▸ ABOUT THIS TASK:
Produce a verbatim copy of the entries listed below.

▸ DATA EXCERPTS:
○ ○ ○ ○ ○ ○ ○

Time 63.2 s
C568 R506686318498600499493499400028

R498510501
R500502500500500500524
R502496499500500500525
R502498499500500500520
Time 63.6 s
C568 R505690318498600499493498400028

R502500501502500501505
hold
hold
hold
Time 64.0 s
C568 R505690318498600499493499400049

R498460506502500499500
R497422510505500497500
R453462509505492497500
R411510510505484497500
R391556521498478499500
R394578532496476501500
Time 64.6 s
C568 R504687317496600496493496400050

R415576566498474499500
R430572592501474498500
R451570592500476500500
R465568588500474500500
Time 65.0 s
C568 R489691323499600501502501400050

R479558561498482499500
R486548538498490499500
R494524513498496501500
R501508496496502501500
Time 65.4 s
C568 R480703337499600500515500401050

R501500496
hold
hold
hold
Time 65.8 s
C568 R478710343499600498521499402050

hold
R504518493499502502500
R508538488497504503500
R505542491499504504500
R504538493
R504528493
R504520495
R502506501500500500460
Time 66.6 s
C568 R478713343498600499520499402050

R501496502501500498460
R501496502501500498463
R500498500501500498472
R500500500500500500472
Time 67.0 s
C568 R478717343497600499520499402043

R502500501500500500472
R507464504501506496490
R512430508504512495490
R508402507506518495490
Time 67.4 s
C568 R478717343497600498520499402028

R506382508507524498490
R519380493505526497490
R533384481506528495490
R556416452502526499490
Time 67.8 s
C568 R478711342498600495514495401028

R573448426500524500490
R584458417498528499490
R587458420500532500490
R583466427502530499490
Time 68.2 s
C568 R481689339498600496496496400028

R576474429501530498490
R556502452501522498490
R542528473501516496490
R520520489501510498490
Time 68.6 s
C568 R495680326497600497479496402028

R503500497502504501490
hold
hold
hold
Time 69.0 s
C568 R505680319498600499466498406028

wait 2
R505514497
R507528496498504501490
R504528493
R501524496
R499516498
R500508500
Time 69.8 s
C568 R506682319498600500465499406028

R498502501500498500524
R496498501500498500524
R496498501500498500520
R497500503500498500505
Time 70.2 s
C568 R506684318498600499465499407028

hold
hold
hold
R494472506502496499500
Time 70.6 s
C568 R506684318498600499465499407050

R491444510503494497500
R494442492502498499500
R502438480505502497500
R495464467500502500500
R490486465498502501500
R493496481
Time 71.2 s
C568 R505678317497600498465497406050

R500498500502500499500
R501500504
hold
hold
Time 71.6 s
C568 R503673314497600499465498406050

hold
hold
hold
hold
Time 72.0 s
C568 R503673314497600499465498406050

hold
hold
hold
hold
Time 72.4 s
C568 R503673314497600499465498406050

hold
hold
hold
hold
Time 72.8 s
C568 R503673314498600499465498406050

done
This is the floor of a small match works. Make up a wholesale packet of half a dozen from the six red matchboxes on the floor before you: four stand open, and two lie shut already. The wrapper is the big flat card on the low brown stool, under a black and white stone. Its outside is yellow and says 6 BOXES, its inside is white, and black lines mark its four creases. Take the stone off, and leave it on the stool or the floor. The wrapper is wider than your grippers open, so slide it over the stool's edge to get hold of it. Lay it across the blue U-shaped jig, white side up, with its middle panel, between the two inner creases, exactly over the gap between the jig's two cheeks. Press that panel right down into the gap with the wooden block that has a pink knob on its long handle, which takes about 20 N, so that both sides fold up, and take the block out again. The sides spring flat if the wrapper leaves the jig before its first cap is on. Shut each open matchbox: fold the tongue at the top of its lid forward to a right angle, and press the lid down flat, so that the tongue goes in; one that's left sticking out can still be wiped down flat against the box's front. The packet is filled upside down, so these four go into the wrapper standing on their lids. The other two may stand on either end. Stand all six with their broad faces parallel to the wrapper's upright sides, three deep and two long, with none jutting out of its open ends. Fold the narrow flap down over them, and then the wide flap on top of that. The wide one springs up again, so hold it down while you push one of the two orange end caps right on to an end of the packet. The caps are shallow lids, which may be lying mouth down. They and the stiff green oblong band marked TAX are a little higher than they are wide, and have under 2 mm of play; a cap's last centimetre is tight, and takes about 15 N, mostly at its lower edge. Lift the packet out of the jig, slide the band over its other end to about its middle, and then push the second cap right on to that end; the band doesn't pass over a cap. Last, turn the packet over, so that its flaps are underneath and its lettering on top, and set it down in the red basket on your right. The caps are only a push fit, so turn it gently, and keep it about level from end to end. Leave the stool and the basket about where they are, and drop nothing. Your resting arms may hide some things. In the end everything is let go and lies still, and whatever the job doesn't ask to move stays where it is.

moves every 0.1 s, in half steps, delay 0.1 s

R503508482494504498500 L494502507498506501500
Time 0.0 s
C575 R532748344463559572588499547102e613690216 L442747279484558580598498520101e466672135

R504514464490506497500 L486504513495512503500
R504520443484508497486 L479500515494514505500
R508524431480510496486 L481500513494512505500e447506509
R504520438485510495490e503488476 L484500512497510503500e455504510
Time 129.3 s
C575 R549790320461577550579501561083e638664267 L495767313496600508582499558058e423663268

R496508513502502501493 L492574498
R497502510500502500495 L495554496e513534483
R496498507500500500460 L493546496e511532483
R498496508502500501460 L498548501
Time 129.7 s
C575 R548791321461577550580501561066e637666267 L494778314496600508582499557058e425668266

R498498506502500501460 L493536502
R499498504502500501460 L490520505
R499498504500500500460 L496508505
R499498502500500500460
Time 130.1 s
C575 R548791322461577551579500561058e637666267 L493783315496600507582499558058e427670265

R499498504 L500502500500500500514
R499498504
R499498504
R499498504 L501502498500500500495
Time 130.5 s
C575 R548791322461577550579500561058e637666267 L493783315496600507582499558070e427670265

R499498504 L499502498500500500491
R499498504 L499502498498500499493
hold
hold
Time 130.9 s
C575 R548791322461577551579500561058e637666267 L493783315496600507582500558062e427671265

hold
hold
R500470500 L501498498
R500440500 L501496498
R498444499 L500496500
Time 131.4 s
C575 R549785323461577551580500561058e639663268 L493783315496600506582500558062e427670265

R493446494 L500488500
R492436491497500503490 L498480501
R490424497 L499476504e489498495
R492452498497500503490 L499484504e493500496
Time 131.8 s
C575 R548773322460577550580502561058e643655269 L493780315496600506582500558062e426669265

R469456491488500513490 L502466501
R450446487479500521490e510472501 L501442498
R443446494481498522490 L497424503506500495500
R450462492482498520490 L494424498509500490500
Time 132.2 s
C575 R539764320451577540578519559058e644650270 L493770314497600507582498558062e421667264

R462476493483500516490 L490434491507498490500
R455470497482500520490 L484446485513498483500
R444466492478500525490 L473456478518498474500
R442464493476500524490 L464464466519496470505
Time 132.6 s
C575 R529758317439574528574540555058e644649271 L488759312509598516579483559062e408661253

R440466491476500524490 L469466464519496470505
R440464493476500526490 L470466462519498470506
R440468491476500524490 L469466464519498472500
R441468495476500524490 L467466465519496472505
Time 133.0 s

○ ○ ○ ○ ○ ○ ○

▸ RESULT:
Time 63.2 s
C568 R506686318498600499493499400028

R498510501
R500502500500500500524
R502496499500500500525
R502498499500500500520
Time 63.6 s
C568 R505690318498600499493498400028

R502500501502500501505
hold
hold
hold
Time 64.0 s
C568 R505690318498600499493499400049

R498460506502500499500
R497422510505500497500
R453462509505492497500
R411510510505484497500
R391556521498478499500
R394578532496476501500
Time 64.6 s
C568 R504687317496600496493496400050

R415576566498474499500
R430572592501474498500
R451570592500476500500
R465568588500474500500
Time 65.0 s
C568 R489691323499600501502501400050

R479558561498482499500
R486548538498490499500
R494524513498496501500
R501508496496502501500
Time 65.4 s
C568 R480703337499600500515500401050

R501500496
hold
hold
hold
Time 65.8 s
C568 R478710343499600498521499402050

hold
R504518493499502502500
R508538488497504503500
R505542491499504504500
R504538493
R504528493
R504520495
R502506501500500500460
Time 66.6 s
C568 R478713343498600499520499402050

R501496502501500498460
R501496502501500498463
R500498500501500498472
R500500500500500500472
Time 67.0 s
C568 R478717343497600499520499402043

R502500501500500500472
R507464504501506496490
R512430508504512495490
R508402507506518495490
Time 67.4 s
C568 R478717343497600498520499402028

R506382508507524498490
R519380493505526497490
R533384481506528495490
R556416452502526499490
Time 67.8 s
C568 R478711342498600495514495401028

R573448426500524500490
R584458417498528499490
R587458420500532500490
R583466427502530499490
Time 68.2 s
C568 R481689339498600496496496400028

R576474429501530498490
R556502452501522498490
R542528473501516496490
R520520489501510498490
Time 68.6 s
C568 R495680326497600497479496402028

R503500497502504501490
hold
hold
hold
Time 69.0 s
C568 R505680319498600499466498406028

wait 2
R505514497
R507528496498504501490
R504528493
R501524496
R499516498
R500508500
Time 69.8 s
C568 R506682319498600500465499406028

R498502501500498500524
R496498501500498500524
R496498501500498500520
R497500503500498500505
Time 70.2 s
C568 R506684318498600499465499407028

hold
hold
hold
R494472506502496499500
Time 70.6 s
C568 R506684318498600499465499407050

R491444510503494497500
R494442492502498499500
R502438480505502497500
R495464467500502500500
R490486465498502501500
R493496481
Time 71.2 s
C568 R505678317497600498465497406050

R500498500502500499500
R501500504
hold
hold
Time 71.6 s
C568 R503673314497600499465498406050

hold
hold
hold
hold
Time 72.0 s
C568 R503673314497600499465498406050

hold
hold
hold
hold
Time 72.4 s
C568 R503673314497600499465498406050

hold
hold
hold
hold
Time 72.8 s
C568 R503673314498600499465498406050

done
This is the floor of a small match works. Make up a wholesale packet of half a dozen from the six red matchboxes on the floor before you: four stand open, and two lie shut already. The wrapper is the big flat card on the low brown stool, under a black and white stone. Its outside is yellow and says 6 BOXES, its inside is white, and black lines mark its four creases. Take the stone off, and leave it on the stool or the floor. The wrapper is wider than your grippers open, so slide it over the stool's edge to get hold of it. Lay it across the blue U-shaped jig, white side up, with its middle panel, between the two inner creases, exactly over the gap between the jig's two cheeks. Press that panel right down into the gap with the wooden block that has a pink knob on its long handle, which takes about 20 N, so that both sides fold up, and take the block out again. The sides spring flat if the wrapper leaves the jig before its first cap is on. Shut each open matchbox: fold the tongue at the top of its lid forward to a right angle, and press the lid down flat, so that the tongue goes in; one that's left sticking out can still be wiped down flat against the box's front. The packet is filled upside down, so these four go into the wrapper standing on their lids. The other two may stand on either end. Stand all six with their broad faces parallel to the wrapper's upright sides, three deep and two long, with none jutting out of its open ends. Fold the narrow flap down over them, and then the wide flap on top of that. The wide one springs up again, so hold it down while you push one of the two orange end caps right on to an end of the packet. The caps are shallow lids, which may be lying mouth down. They and the stiff green oblong band marked TAX are a little higher than they are wide, and have under 2 mm of play; a cap's last centimetre is tight, and takes about 15 N, mostly at its lower edge. Lift the packet out of the jig, slide the band over its other end to about its middle, and then push the second cap right on to that end; the band doesn't pass over a cap. Last, turn the packet over, so that its flaps are underneath and its lettering on top, and set it down in the red basket on your right. The caps are only a push fit, so turn it gently, and keep it about level from end to end. Leave the stool and the basket about where they are, and drop nothing. Your resting arms may hide some things. In the end everything is let go and lies still, and whatever the job doesn't ask to move stays where it is.

moves every 0.1 s, in half steps, delay 0.1 s

R503508482494504498500 L494502507498506501500
Time 0.0 s
C575 R532748344463559572588499547102e613690216 L442747279484558580598498520101e466672135

R504514464490506497500 L486504513495512503500
R504520443484508497486 L479500515494514505500
R508524431480510496486 L481500513494512505500e447506509
R504520438485510495490e503488476 L484500512497510503500e455504510
Time 129.3 s
C575 R549790320461577550579501561083e638664267 L495767313496600508582499558058e423663268

R496508513502502501493 L492574498
R497502510500502500495 L495554496e513534483
R496498507500500500460 L493546496e511532483
R498496508502500501460 L498548501
Time 129.7 s
C575 R548791321461577550580501561066e637666267 L494778314496600508582499557058e425668266

R498498506502500501460 L493536502
R499498504502500501460 L490520505
R499498504500500500460 L496508505
R499498502500500500460
Time 130.1 s
C575 R548791322461577551579500561058e637666267 L493783315496600507582499558058e427670265

R499498504 L500502500500500500514
R499498504
R499498504
R499498504 L501502498500500500495
Time 130.5 s
C575 R548791322461577550579500561058e637666267 L493783315496600507582499558070e427670265

R499498504 L499502498500500500491
R499498504 L499502498498500499493
hold
hold
Time 130.9 s
C575 R548791322461577551579500561058e637666267 L493783315496600507582500558062e427671265

hold
hold
R500470500 L501498498
R500440500 L501496498
R498444499 L500496500
Time 131.4 s
C575 R549785323461577551580500561058e639663268 L493783315496600506582500558062e427670265

R493446494 L500488500
R492436491497500503490 L498480501
R490424497 L499476504e489498495
R492452498497500503490 L499484504e493500496
Time 131.8 s
C575 R548773322460577550580502561058e643655269 L493780315496600506582500558062e426669265

R469456491488500513490 L502466501
R450446487479500521490e510472501 L501442498
R443446494481498522490 L497424503506500495500
R450462492482498520490 L494424498509500490500
Time 132.2 s
C575 R539764320451577540578519559058e644650270 L493770314497600507582498558062e421667264

R462476493483500516490 L490434491507498490500
R455470497482500520490 L484446485513498483500
R444466492478500525490 L473456478518498474500
R442464493476500524490 L464464466519496470505
Time 132.6 s
C575 R529758317439574528574540555058e644649271 L488759312509598516579483559062e408661253

R440466491476500524490 L469466464519496470505
R440464493476500526490 L470466462519498470506
R440468491476500524490 L469466464519498472500
R441468495476500524490 L467466465519496472505
Time 133.0 s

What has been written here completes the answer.